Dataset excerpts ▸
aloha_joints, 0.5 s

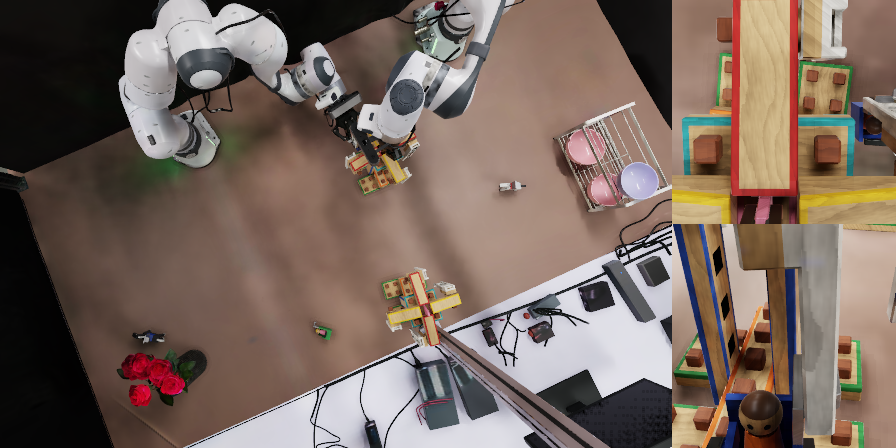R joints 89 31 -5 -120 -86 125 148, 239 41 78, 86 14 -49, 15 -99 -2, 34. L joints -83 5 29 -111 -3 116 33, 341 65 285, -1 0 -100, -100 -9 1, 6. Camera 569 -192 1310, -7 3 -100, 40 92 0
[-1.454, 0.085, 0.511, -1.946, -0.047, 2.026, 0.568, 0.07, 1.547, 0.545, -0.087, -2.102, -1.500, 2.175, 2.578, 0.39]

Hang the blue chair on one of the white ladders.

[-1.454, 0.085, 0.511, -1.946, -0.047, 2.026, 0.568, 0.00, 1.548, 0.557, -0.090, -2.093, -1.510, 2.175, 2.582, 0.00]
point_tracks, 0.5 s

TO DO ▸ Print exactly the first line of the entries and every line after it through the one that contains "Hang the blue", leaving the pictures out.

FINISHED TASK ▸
aloha_joints, 0.5 s

R joints 89 31 -5 -120 -86 125 148, 239 41 78, 86 14 -49, 15 -99 -2, 34. L joints -83 5 29 -111 -3 116 33, 341 65 285, -1 0 -100, -100 -9 1, 6. Camera 569 -192 1310, -7 3 -100, 40 92 0
[-1.454, 0.085, 0.511, -1.946, -0.047, 2.026, 0.568, 0.07, 1.547, 0.545, -0.087, -2.102, -1.500, 2.175, 2.578, 0.39]

Hang the blue chair on one of the white ladders.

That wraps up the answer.